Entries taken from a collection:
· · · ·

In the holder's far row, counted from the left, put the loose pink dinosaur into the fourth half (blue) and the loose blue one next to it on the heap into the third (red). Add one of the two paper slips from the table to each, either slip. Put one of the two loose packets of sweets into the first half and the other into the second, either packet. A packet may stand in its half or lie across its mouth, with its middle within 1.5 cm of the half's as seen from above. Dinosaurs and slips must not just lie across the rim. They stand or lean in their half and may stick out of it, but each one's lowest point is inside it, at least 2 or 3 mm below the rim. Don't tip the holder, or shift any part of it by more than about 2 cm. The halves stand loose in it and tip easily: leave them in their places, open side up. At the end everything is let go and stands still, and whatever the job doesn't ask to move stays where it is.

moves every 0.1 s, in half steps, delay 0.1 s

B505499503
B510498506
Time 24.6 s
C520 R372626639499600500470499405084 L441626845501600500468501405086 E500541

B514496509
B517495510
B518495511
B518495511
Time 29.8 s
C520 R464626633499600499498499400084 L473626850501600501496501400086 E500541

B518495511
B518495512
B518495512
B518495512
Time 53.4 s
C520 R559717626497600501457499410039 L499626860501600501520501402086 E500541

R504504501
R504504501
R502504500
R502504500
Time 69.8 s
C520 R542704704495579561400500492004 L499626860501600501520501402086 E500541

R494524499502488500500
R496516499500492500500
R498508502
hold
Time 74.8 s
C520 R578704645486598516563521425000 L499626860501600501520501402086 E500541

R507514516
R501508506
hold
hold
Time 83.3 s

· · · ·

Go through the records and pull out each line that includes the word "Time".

Time 24.6 s
Time 29.8 s
Time 53.4 s
Time 69.8 s
Time 74.8 s
Time 83.3 s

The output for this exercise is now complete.